Sauter dans sa voiture, monter dans un train ou combiner bus et train: pour beaucoup, ces gestes font partie de la routine journalière pour se rendre au boulot. Mais une étude inédite menée par l’Institut Terram (un think tank consacré aux dynamiques territoriales) et l’Alliance pour la santé mentale auprès de 3.300 Français, et dévoilée ce mardi 29 avril, révèle que nos trajets quotidiens pèsent lourd sur notre bien-être psychologique. Surtout quand ils sont longs ou compliqués par les bouchons sur l’autoroute ou par les retards et travaux le long des rails.
Un constat qui résonne particulièrement au Luxembourg, où 47% des salariés (soit plus de 230.000 travailleurs frontaliers selon les derniers chiffres du Statec) effectuent chaque jour des déplacements plus ou moins chaotiques en provenance de France, de Belgique et d’Allemagne.
Dépression, stress: les chiffres inquiétants
Selon l’étude, les difficultés rencontrées lors des trajets constituent un facteur non négligeable de détresse psychologique. Parmi les personnes ayant déjà souffert de symptômes dépressifs, 41% estiment que leurs déplacements ont joué un rôle dans leur mal-être. Constat identique pour le stress ou l’anxiété (43%), le burn-out (43%) ou la prise d’antidépresseurs (44%).
Plus globalement, près d’un tiers des étudiants et des actifs déclarent que leurs trajets domicile-travail ou domicile-études ont déjà altéré leur santé ou précipité une grande fatigue.
Les jeunes et les parents isolés plus exposés
Tous les usagers ne sont pas affectés de la même manière. D’après l’enquête, les jeunes adultes apparaissent particulièrement exposés: 35% des 18-34 ans jugent que leurs trajets ont un effet négatif sur leur bien-être, contre 22% des 50-64 ans. Sagesse ou résignation dans le cas des «seniors», l’étude ne le dit pas.
Les femmes, bien que désignant moins directement la mobilité comme une cause de mal-être, restent structurellement plus menacées.

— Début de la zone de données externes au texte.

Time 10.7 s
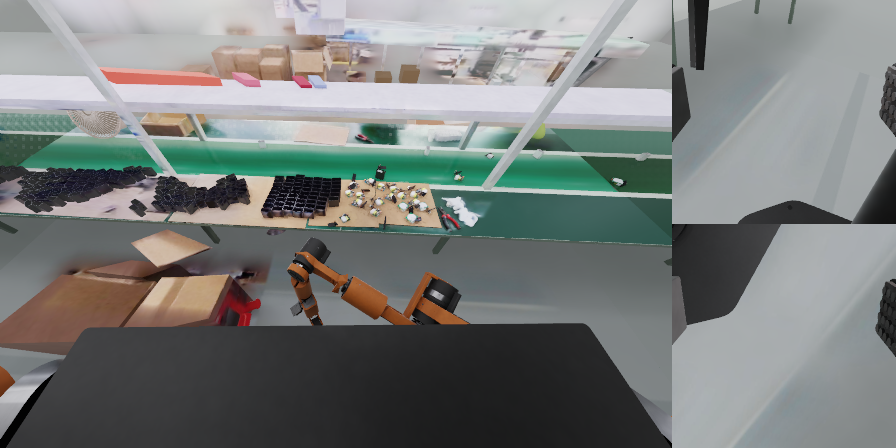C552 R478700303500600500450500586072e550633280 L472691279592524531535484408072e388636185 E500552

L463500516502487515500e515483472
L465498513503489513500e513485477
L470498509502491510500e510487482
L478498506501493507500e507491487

Les parents isolés forment un autre groupe particulièrement affecté. Fatigue, charge mentale, sommeil perturbé: leurs symptômes dépassent largement la moyenne. Lorsqu’ils ressentent de la colère, 43% d’entre eux l’attribuent en partie aux problèmes de déplacement, contre 21% chez les personnes sans enfant.
Longs trajets: un risque aggravé
La distance est également un facteur prépondérant. Deux tiers des personnes parcourant plus de 50 km par jour affirment que leurs trajets ont un impact négatif sur leur moral. Ce pourcentage chute à 19% chez ceux dont le trajet quotidien est inférieur à 5 km. La situation des frontaliers, dont les trajets dépassent souvent une heure matin et soir, illustre parfaitement ce phénomène.
De manière générale, 57% des personnes interrogées estiment que le manque de solutions de transport limite leurs opportunités professionnelles, sociales ou culturelles. Et 52% déclarent devoir organiser toute leur vie autour des contraintes liées à leurs déplacements, une horloge tournant en permanence dans leur tête.
Transports en commun: stress et opportunités
Le mode de transport utilisé influence également le niveau de stress ressenti. La marche arrive en tête des pratiques les moins stressantes (14%), suivie… de la voiture individuelle (17%). Les transports en commun suscitent plus de tensions: 34% des usagers de métro, tram ou RER ressentent un stress important, contre 30% pour ceux utilisant bus ou covoiturage, et 28% pour les passagers du train.
Pourtant, malgré les sources de tensions, les transports en commun offrent aussi des opportunités positives. Parmi les usagers réguliers, 87% déclarent profiter de ce temps pour réfléchir, 81% pour consulter des contenus numériques, 78% pour se détendre, 74% pour organiser leur journée et 66% pour socialiser.
Mieux penser la mobilité
En conclusion, l’étude invite à dépasser une vision purement technique ou économique de la mobilité. Adapter les offres de transport aux besoins des usagers, réduire les sources de stress, favoriser les modes actifs et encourager l’intermodalité sont, selon l’Institut Terram et l’Alliance pour la santé mentale, autant de leviers pour transformer une mobilité subie en une mobilité choisie.